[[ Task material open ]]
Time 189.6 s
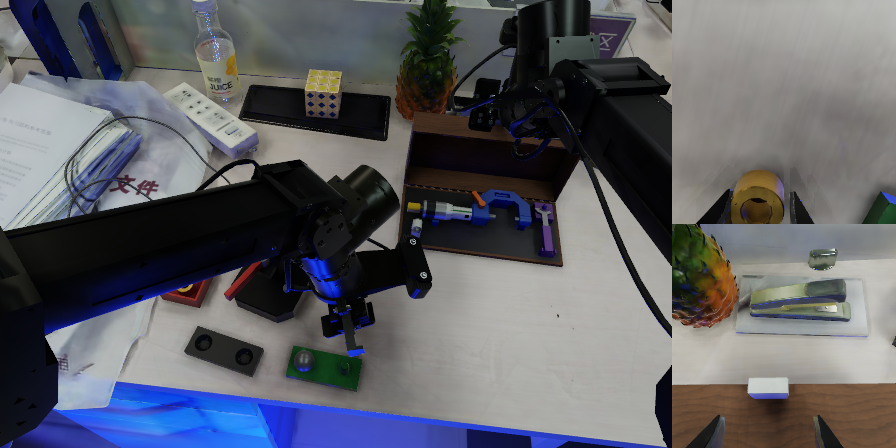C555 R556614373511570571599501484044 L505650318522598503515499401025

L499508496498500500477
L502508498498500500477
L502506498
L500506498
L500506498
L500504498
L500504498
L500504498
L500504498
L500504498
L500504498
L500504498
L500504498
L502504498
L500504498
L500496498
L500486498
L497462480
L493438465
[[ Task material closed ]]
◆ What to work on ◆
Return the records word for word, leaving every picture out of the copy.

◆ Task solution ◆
Time 189.6 s
C555 R556614373511570571599501484044 L505650318522598503515499401025

L499508496498500500477
L502508498498500500477
L502506498
L500506498
L500506498
L500504498
L500504498
L500504498
L500504498
L500504498
L500504498
L500504498
L500504498
L502504498
L500504498
L500496498
L500486498
L497462480
L493438465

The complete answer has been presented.